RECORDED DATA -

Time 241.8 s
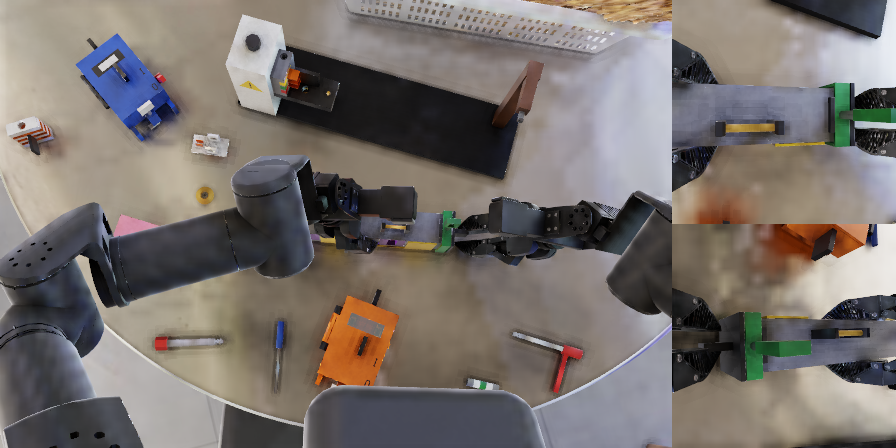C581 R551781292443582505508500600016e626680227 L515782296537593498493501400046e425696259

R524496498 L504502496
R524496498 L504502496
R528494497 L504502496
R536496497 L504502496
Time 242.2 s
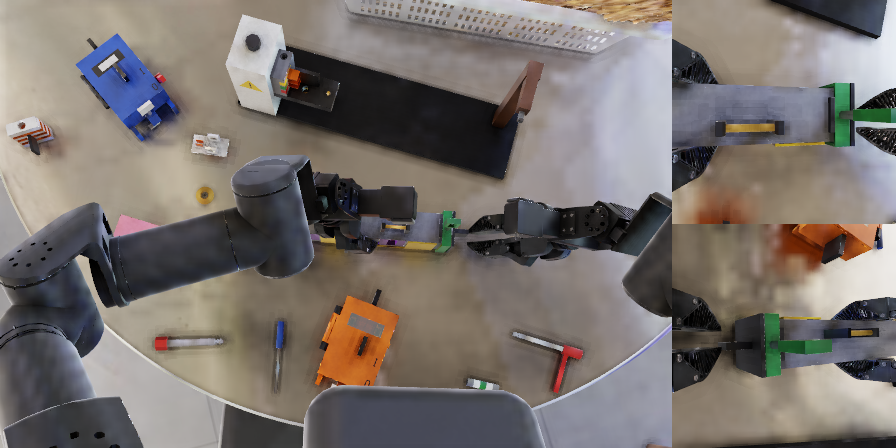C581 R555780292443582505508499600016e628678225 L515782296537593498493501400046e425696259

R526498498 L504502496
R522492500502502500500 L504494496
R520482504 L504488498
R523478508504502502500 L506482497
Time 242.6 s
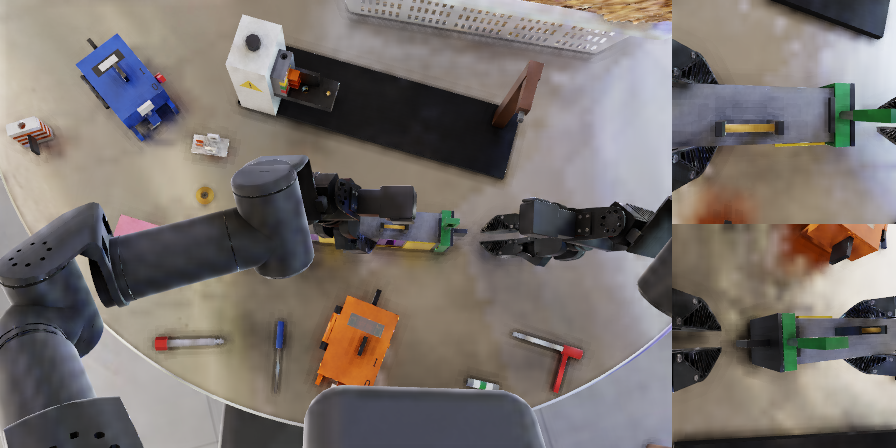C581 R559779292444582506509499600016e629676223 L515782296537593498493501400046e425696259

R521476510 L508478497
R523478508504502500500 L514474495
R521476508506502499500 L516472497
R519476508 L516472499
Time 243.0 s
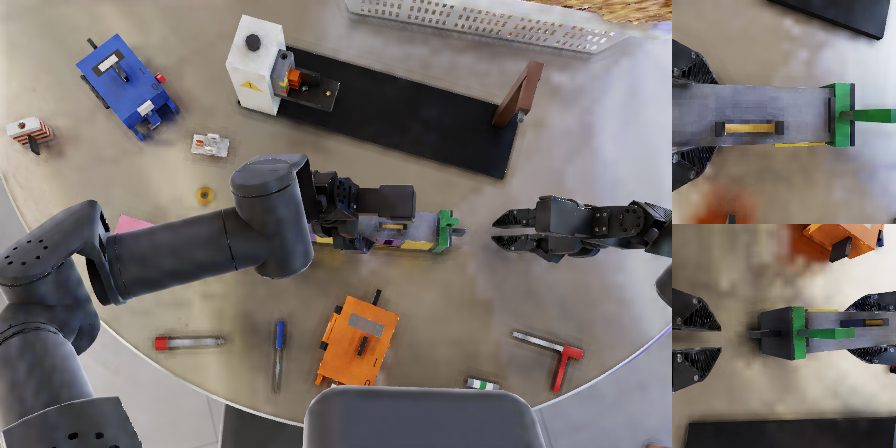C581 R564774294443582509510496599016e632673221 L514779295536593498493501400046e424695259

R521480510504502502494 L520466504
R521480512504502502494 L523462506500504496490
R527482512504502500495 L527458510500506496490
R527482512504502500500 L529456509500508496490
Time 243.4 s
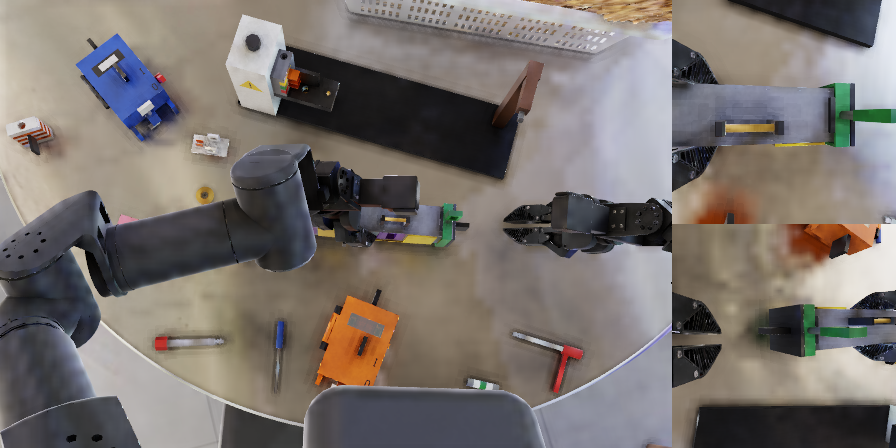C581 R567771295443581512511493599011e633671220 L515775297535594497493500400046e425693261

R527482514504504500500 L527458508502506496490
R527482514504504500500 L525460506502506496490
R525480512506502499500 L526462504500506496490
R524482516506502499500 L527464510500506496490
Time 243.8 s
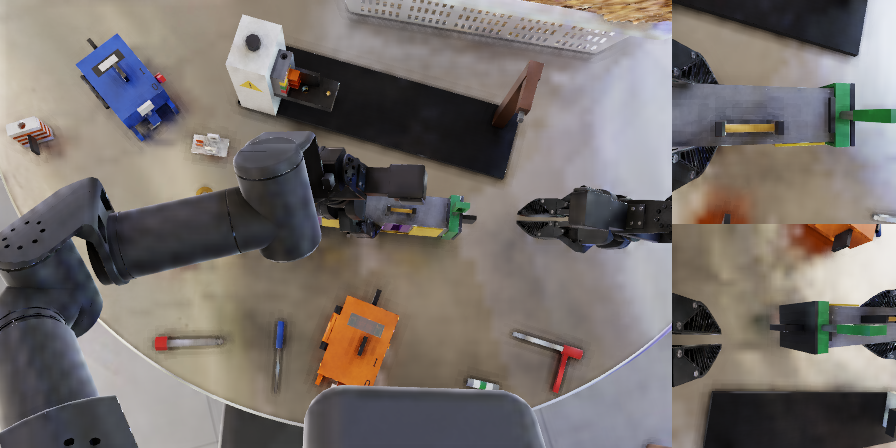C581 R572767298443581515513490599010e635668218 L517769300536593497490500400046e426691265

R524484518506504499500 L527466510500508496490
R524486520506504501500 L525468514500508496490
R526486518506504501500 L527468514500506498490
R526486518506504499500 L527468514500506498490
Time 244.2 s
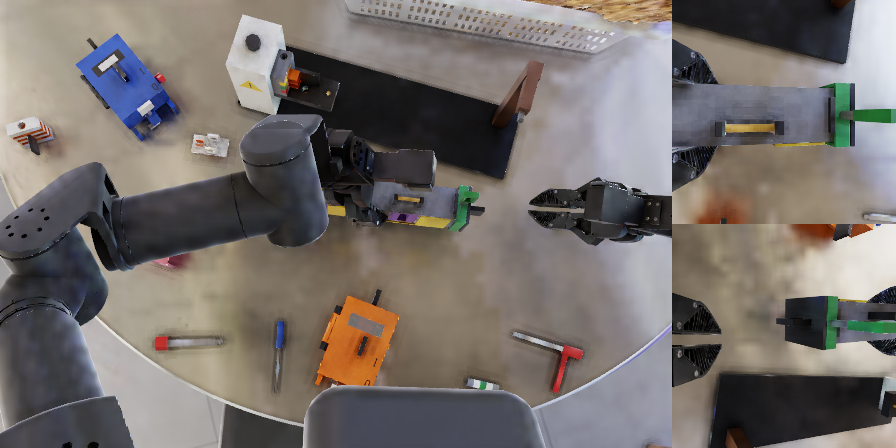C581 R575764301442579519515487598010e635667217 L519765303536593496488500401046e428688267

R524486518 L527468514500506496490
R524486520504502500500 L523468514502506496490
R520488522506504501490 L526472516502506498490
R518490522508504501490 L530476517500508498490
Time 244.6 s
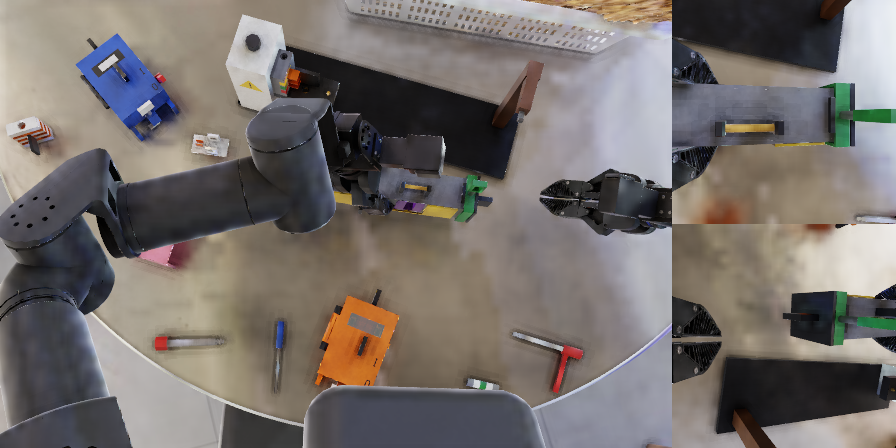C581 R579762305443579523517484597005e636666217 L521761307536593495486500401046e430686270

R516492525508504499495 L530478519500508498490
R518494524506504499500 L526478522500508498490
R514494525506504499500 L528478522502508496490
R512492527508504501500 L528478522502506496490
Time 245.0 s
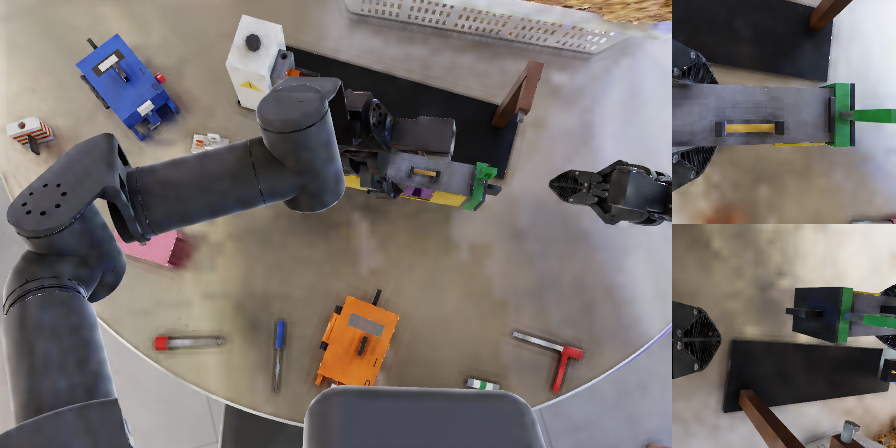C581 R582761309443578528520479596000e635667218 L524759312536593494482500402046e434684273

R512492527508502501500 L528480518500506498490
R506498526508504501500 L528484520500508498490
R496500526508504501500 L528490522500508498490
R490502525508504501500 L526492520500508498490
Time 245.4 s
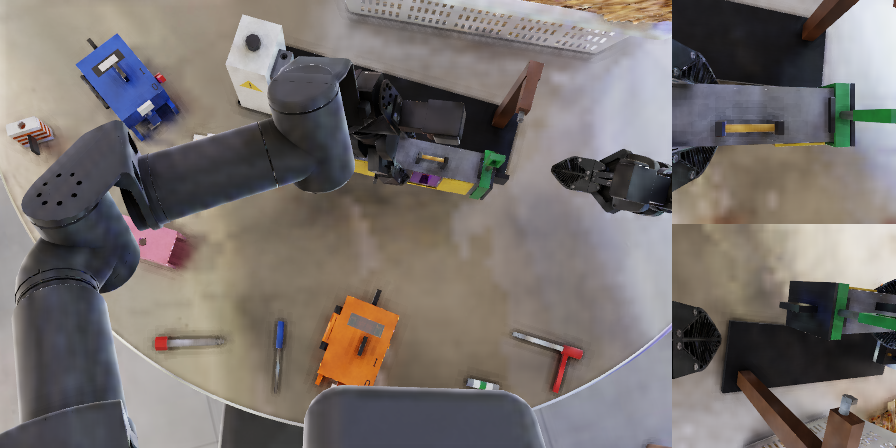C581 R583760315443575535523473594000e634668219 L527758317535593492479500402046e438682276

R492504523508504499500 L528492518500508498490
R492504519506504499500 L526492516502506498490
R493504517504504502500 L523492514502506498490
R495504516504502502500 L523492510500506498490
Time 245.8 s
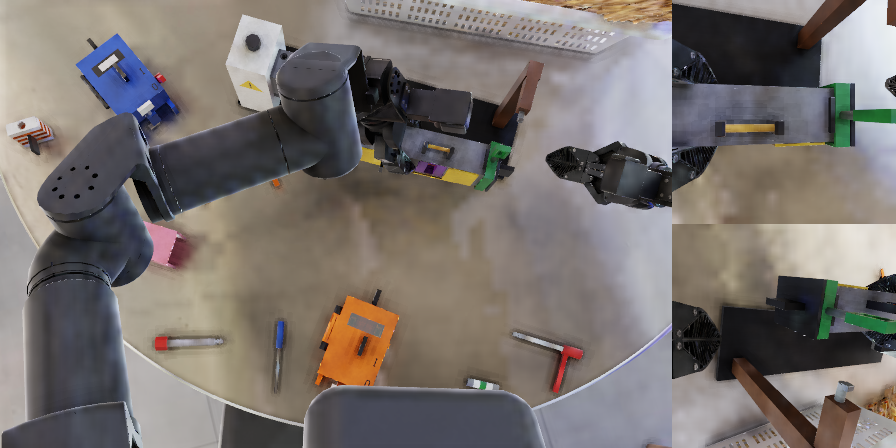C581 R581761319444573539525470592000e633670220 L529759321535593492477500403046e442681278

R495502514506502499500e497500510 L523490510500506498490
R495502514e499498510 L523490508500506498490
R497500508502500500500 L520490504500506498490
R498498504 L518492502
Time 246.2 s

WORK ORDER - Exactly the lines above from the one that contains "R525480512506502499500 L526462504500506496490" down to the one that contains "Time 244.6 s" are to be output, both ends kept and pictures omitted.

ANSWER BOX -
R525480512506502499500 L526462504500506496490
R524482516506502499500 L527464510500506496490
Time 243.8 s
C581 R572767298443581515513490599010e635668218 L517769300536593497490500400046e426691265

R524484518506504499500 L527466510500508496490
R524486520506504501500 L525468514500508496490
R526486518506504501500 L527468514500506498490
R526486518506504499500 L527468514500506498490
Time 244.2 s
C581 R575764301442579519515487598010e635667217 L519765303536593496488500401046e428688267

R524486518 L527468514500506496490
R524486520504502500500 L523468514502506496490
R520488522506504501490 L526472516502506498490
R518490522508504501490 L530476517500508498490
Time 244.6 s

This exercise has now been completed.